Chapter Text
“How much did she take again?” Aemond sighed.
A small sneer was curled on his lips as he gently toyed with the small orb that sat atop the council table. His eyes flickered to the girl who knelt on the floor, tears streaming down her face as she wept for what was likely to happen to her.
The girl, a simple maidservant who had served the queen under the watchful eye of the Lady Genevieve, was now the subject of the King’s attention. A most ... uncomfortable attention.
The King’s gaze was intense and unforgiving, his ice blue eye clicked up, nailing the Lord Hand with a hard look. He thought he was being generous letting his wife misbehave, letting her leave the Red Keep, she would have the guards and Genevieve always watching- but no- no, Laviniya just had to take something with her.
And she was not to blame.
The Kings eye trailed across the table. His lips tightly pinched together.
The Master of Coin, Tyland Lannister shifted uncomfortably under the weight of the King’s glare, licking his lips nervously before clearing his throat and answering the question.
“Three hundred gold dragons,” he said, his voice shaking slightly. The King’s expression darkened at the words, his jaw clenched. The rest of the room was silent, everyone waiting with baited breath to see what the King would say next. He exhaled.
“Three hundred gold dragons.” Aemond repeated the number with a sharp, sarcastic edge to his voice.
“And this girl just... walked into the treasury and took this?” He fixed his gaze on Lord Tyland, waiting for an explanation.
Lord Tyland bit his lip nervously, his hands fidgeting with the edges of his sleeves as he struggled to find the right words to respond, “We trusted that Lady Doria here was acting in good faith with her Majesty.”
Aemond’s face remained impassive, but his tone took on a sharp and hissing quality as he spoke. “Lady Doria should not have been serving her Majesty in the first place,” he said, his words dripping with contempt. “And any reasonable person would have questioned the sanity of allowing someone to take such a exorbitant amount of coin be that a maid servant or the Queen herself.”
“Your Grace,” interjected Ser Martyn, the Lord Hand’s defender, “She is but a mere girl, and who is she to question the new queen’s expense budgeting?”
The King’s jaw twitched at these words, anger flashing across his face as he turned his gaze on Ser Martyn. “Are you suggesting that the queen’s spending is beyond reproach?” he challenged, his voice low and dangerous. “That no one should question the wisdom of allowing hundreds of gold dragons to go missing?”
Ser Martyn’s lips pursed tightly together as he held out his cup for the pretty bastard wearing a scarf on her head to refill with wine. “Her Majesty has often been an enigma, your grace,” he said, his tone cautious and uncertain. “Perhaps her intentions are good, but I do not recall a budget for her purse being discussed.”
Tyland Lannister shifted uncomfortably in his seat and mumbled under his breath, “It has not, my lord.”
The King’s frown deepened at these words, his irritation growing. “And yet she has seen fit to take hundreds of gold dragons without any justification?”
The Lion cowered beneath the dragons spitting rage.
Aemond felt a soft hand on his shoulder. His eyes glanced up to the beautiful lady Vivienne, enchanting and mischievous, but now devoting her time to correct her behaviour.
“Lord Lannister is loyal to you Sire, he would never defy the Targaryen name,” she dared to say.
Ser Martyn’s eyes narrowed suspiciously, his finger tapping impatiently on the rim of his chalice. However, the bald bitch had not yet refilled it with wine.
Vivienne continued, her tone suggesting an understanding of the situation, “Her Majesty still adjusts to her role,” she said. “She simply needs your wise counsel, my King, to help her see her mistake in this matter.”
A low rumble of agreement filled the room, many council members nodding in agreement with her words.
Aemond’s gaze remained fixed on the face of the woman before him, his eyes tracing every feature, studying her expression.
Aemond’s voice was low and deliberate, almost a murmur. “The consequences for her majesty will be severe,” he said. “Lord Hand,” he addressed Ser Martyn, “I trust you to attend to my matters in my absence.”

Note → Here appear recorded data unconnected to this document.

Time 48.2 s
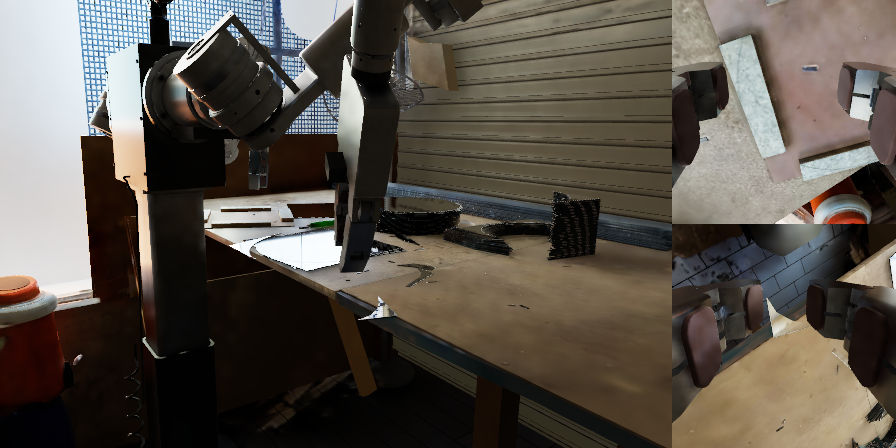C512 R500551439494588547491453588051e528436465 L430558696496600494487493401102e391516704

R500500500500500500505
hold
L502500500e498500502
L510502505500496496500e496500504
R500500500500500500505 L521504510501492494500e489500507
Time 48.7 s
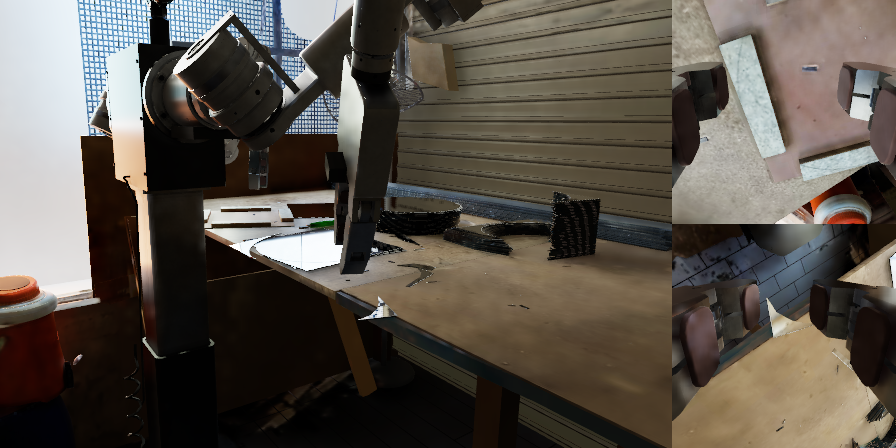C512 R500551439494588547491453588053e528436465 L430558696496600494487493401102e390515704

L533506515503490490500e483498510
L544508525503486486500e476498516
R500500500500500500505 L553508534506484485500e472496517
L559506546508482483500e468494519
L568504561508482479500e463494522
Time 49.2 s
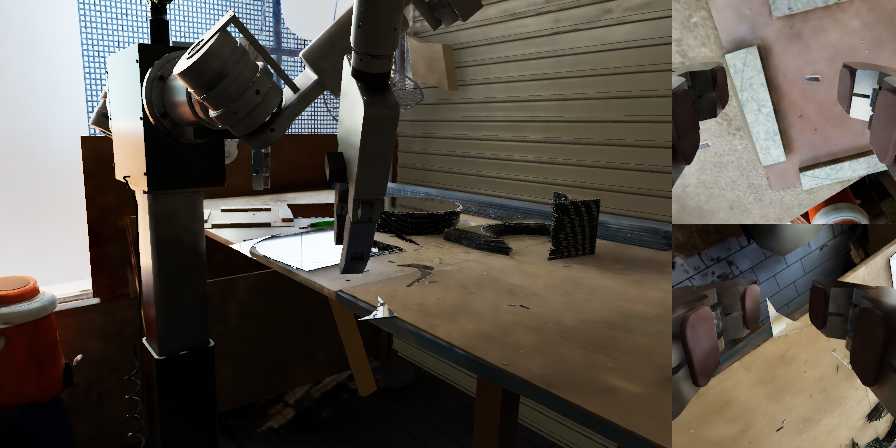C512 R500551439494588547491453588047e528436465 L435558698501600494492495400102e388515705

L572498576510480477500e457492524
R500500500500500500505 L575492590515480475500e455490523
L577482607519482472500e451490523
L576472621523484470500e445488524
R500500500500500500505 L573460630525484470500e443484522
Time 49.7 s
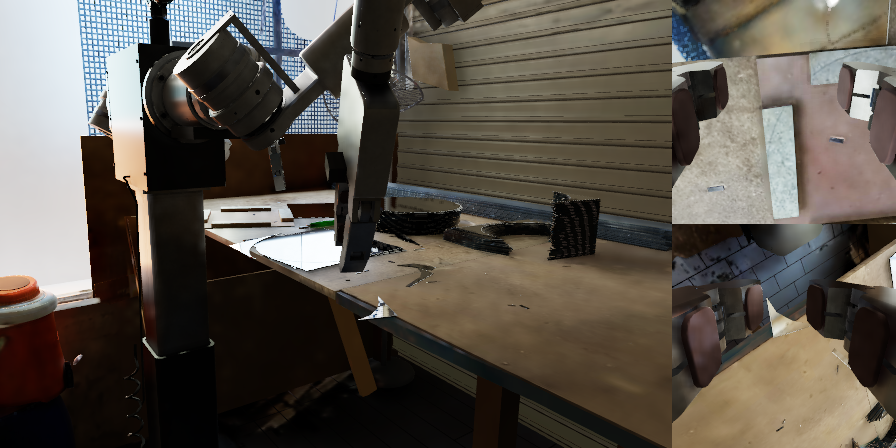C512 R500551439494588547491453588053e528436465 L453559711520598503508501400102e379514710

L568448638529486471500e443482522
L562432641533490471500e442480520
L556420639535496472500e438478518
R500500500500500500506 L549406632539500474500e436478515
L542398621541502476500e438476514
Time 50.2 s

The King stood abruptly from the table and marched towards the doors. As he did so, Ser Martyn and Tyland Lannister exchanged a nervous glance, with the latter daring to ask the former in a hushed whisper, “Where is his Grace heading?”
Aemond’s response, however, was loud and clear, his white hair billowing behind him as he shouted back, “To fetch my wife!”
His face was set in a hard expression, but if you looked closely you could see a hint of a smirk lurking behind the steely mask of his features. Laviniya was proving to be quite the delightful distraction in these past few weeks. Suddenly, his thoughts returned to the three hundred gold dragons and what she could possibly be up to. Was she planning another escape? Or perhaps she was preparing to finance a coup plot?
---
Laviniya stood on the raised dais, towering over the crowd of people before her. They were a motley group, dressed in rags and covered in dirt and filth. Some were crippled, others old and weary. They all stared up at her with a mix of awe and suspicion, their faces etched with contempt and curiosity.
Her nose tried not the wrinkle at the smells and dank heat of the street. The world around her smelt of piss and shit and hot waves of salt blew in from the breeze, carrying the stench of dirty sex and animals in mud. She could hardly breathe. She never thought a city could smell worse than the sheep of the Vale whom she watched over the emerald hills.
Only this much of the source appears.